Martha Stewart Court Issues Another Privilege Opinion

January 14, 2004

The ongoing prosecution of Martha Stewart has already generated an interesting opinion dealing with the different waiver rules for the attorney-client privilege and the work product doctrine (addressed in an earlier Privilege Point). Now the Court has issued another opinion—dealing with the crime-fraud exception. The crime-fraud exception involves the common-sense principle that the law will not protect communications that advance a future criminal misdeed. In addition to the type of wrongdoing covered by the exception (all courts agree that such wrongdoing includes crimes and frauds, while others extend it to all intentional wrongdoing, etc.), the main issue is what connection there must be between the communication and the wrongdoing.

In United States v.

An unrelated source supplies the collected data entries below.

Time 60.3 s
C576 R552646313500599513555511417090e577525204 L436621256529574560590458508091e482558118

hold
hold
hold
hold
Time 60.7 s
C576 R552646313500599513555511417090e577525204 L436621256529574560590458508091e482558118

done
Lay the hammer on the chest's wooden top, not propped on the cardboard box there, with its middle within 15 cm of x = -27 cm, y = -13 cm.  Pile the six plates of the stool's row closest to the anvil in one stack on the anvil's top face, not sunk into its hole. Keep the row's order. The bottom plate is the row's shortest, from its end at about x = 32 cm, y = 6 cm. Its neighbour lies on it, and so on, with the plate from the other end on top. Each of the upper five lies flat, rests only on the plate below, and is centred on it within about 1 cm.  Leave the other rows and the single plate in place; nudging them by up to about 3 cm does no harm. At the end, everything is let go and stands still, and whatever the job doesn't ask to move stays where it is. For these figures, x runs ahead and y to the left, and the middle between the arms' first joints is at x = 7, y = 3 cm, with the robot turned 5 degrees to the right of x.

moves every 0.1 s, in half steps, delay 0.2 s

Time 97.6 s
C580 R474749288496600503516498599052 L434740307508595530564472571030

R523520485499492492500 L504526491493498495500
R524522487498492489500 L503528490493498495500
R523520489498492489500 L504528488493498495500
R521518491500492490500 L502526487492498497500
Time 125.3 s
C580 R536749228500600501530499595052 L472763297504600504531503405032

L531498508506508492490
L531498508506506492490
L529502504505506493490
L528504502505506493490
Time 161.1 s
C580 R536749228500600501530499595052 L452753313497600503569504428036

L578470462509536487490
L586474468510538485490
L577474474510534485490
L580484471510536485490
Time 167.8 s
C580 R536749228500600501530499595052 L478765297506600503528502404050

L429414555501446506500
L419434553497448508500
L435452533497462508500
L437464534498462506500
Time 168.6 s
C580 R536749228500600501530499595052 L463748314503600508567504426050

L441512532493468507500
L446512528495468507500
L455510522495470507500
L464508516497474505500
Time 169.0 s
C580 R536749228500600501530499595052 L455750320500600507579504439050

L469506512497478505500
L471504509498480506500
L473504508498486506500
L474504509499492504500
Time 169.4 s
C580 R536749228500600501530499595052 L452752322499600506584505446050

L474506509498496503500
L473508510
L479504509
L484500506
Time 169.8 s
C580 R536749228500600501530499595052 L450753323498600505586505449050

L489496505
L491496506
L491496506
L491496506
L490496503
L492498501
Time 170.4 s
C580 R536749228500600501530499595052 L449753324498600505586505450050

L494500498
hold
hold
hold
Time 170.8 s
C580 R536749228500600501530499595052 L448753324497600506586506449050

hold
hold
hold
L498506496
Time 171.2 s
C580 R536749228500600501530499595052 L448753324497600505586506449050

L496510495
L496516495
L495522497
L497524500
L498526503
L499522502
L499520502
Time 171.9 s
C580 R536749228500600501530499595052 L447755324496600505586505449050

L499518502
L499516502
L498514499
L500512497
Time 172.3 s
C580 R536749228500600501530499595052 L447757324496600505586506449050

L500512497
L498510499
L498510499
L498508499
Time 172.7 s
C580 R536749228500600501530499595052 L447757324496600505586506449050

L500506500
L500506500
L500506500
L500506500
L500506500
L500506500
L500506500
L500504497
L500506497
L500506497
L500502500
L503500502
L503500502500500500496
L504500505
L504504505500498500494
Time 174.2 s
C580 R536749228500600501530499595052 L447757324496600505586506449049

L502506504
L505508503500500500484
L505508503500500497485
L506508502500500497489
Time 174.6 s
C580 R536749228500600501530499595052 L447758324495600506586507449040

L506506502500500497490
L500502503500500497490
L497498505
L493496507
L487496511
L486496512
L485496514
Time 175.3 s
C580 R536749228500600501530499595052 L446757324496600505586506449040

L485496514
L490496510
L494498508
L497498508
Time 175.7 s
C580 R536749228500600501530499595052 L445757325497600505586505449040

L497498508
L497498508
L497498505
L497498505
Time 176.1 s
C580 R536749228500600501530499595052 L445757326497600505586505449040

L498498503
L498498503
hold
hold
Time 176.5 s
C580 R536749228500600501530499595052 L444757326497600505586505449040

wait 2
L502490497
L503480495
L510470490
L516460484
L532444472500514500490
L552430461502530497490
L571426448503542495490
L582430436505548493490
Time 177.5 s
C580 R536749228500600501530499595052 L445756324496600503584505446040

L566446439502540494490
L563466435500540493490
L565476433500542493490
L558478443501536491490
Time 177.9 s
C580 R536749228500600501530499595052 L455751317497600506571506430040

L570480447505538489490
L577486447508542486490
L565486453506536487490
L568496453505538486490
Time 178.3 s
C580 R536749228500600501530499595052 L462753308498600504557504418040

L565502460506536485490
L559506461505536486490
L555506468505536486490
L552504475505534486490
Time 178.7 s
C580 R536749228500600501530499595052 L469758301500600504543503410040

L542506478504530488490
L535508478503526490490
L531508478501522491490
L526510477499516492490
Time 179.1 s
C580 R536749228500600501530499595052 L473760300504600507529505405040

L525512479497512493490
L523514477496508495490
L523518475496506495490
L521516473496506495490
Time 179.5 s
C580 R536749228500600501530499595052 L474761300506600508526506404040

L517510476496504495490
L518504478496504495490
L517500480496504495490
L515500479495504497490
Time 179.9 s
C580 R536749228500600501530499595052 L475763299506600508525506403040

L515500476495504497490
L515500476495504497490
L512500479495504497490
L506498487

Martha Stewart, No. 03 Cr. 717 (MGC), U.S. Dist. LEXIS 23180 (S.D.N.Y. Dec. 29, 2003), the Court rejected the government’s attempt to obtain protected communications between Martha Stewart and her lawyers. The government had argued “that the existence of the Indictment in this case eliminates the attorney-client privilege or work product protection with regard to evidence relating to statements charged in the Indictment.” Id. at *4. Citing an earlier Second Circuit case, the Court rejected this position, explaining that the crime-fraud exception does not apply “simply because privileged communications would provide an adversary with evidence of a crime or fraud . . . [i]nstead, confidential communications must be in furtherance of the criminal or fraudulent conduct for the crime-fraud exception to apply” (emphasis added). Id. at *5.

This decision furthers a recent trend against an expansive interpretation of the crime-fraud exception.